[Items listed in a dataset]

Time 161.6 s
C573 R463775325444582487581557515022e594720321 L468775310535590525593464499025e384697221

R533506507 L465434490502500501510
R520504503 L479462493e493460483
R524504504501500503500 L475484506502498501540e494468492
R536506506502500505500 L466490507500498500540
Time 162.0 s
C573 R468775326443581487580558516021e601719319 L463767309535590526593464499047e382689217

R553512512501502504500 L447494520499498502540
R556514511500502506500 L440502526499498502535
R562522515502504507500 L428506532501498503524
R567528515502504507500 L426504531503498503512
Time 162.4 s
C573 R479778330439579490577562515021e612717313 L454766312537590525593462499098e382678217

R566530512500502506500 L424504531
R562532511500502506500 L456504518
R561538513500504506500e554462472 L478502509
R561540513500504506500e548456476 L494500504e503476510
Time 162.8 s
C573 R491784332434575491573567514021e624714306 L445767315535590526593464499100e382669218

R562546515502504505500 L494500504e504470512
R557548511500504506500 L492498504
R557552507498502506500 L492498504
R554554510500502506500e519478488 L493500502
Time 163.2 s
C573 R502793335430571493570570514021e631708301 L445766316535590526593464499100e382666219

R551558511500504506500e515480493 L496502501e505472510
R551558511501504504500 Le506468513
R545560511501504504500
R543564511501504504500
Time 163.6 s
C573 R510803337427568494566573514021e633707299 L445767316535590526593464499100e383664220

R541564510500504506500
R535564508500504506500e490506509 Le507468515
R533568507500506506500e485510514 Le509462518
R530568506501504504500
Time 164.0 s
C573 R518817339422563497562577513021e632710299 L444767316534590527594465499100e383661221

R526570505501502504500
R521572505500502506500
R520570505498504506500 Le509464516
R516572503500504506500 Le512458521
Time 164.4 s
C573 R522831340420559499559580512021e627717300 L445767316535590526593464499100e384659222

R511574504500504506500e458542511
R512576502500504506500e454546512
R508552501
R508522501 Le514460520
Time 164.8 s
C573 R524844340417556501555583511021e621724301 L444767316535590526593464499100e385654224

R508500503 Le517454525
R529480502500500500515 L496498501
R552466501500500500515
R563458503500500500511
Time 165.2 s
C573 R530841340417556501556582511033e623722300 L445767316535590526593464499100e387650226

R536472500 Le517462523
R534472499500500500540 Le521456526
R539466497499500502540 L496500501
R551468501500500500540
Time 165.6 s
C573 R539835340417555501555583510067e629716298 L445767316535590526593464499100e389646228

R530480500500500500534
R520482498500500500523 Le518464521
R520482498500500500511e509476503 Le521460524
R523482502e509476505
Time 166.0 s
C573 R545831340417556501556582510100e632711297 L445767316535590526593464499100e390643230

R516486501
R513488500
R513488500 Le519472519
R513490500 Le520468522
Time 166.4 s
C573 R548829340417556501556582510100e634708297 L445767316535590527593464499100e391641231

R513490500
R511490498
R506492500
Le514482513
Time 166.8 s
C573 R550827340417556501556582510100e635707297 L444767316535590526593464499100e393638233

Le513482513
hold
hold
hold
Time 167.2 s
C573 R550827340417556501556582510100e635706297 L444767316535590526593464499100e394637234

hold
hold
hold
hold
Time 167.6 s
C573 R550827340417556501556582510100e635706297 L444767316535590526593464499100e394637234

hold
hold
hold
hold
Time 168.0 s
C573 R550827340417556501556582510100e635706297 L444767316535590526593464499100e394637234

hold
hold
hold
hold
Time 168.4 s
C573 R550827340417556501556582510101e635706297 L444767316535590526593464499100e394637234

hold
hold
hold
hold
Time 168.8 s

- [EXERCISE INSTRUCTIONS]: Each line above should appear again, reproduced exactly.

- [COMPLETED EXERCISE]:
Time 161.6 s
C573 R463775325444582487581557515022e594720321 L468775310535590525593464499025e384697221

R533506507 L465434490502500501510
R520504503 L479462493e493460483
R524504504501500503500 L475484506502498501540e494468492
R536506506502500505500 L466490507500498500540
Time 162.0 s
C573 R468775326443581487580558516021e601719319 L463767309535590526593464499047e382689217

R553512512501502504500 L447494520499498502540
R556514511500502506500 L440502526499498502535
R562522515502504507500 L428506532501498503524
R567528515502504507500 L426504531503498503512
Time 162.4 s
C573 R479778330439579490577562515021e612717313 L454766312537590525593462499098e382678217

R566530512500502506500 L424504531
R562532511500502506500 L456504518
R561538513500504506500e554462472 L478502509
R561540513500504506500e548456476 L494500504e503476510
Time 162.8 s
C573 R491784332434575491573567514021e624714306 L445767315535590526593464499100e382669218

R562546515502504505500 L494500504e504470512
R557548511500504506500 L492498504
R557552507498502506500 L492498504
R554554510500502506500e519478488 L493500502
Time 163.2 s
C573 R502793335430571493570570514021e631708301 L445766316535590526593464499100e382666219

R551558511500504506500e515480493 L496502501e505472510
R551558511501504504500 Le506468513
R545560511501504504500
R543564511501504504500
Time 163.6 s
C573 R510803337427568494566573514021e633707299 L445767316535590526593464499100e383664220

R541564510500504506500
R535564508500504506500e490506509 Le507468515
R533568507500506506500e485510514 Le509462518
R530568506501504504500
Time 164.0 s
C573 R518817339422563497562577513021e632710299 L444767316534590527594465499100e383661221

R526570505501502504500
R521572505500502506500
R520570505498504506500 Le509464516
R516572503500504506500 Le512458521
Time 164.4 s
C573 R522831340420559499559580512021e627717300 L445767316535590526593464499100e384659222

R511574504500504506500e458542511
R512576502500504506500e454546512
R508552501
R508522501 Le514460520
Time 164.8 s
C573 R524844340417556501555583511021e621724301 L444767316535590526593464499100e385654224

R508500503 Le517454525
R529480502500500500515 L496498501
R552466501500500500515
R563458503500500500511
Time 165.2 s
C573 R530841340417556501556582511033e623722300 L445767316535590526593464499100e387650226

R536472500 Le517462523
R534472499500500500540 Le521456526
R539466497499500502540 L496500501
R551468501500500500540
Time 165.6 s
C573 R539835340417555501555583510067e629716298 L445767316535590526593464499100e389646228

R530480500500500500534
R520482498500500500523 Le518464521
R520482498500500500511e509476503 Le521460524
R523482502e509476505
Time 166.0 s
C573 R545831340417556501556582510100e632711297 L445767316535590526593464499100e390643230

R516486501
R513488500
R513488500 Le519472519
R513490500 Le520468522
Time 166.4 s
C573 R548829340417556501556582510100e634708297 L445767316535590527593464499100e391641231

R513490500
R511490498
R506492500
Le514482513
Time 166.8 s
C573 R550827340417556501556582510100e635707297 L444767316535590526593464499100e393638233

Le513482513
hold
hold
hold
Time 167.2 s
C573 R550827340417556501556582510100e635706297 L444767316535590526593464499100e394637234

hold
hold
hold
hold
Time 167.6 s
C573 R550827340417556501556582510100e635706297 L444767316535590526593464499100e394637234

hold
hold
hold
hold
Time 168.0 s
C573 R550827340417556501556582510100e635706297 L444767316535590526593464499100e394637234

hold
hold
hold
hold
Time 168.4 s
C573 R550827340417556501556582510101e635706297 L444767316535590526593464499100e394637234

hold
hold
hold
hold
Time 168.8 s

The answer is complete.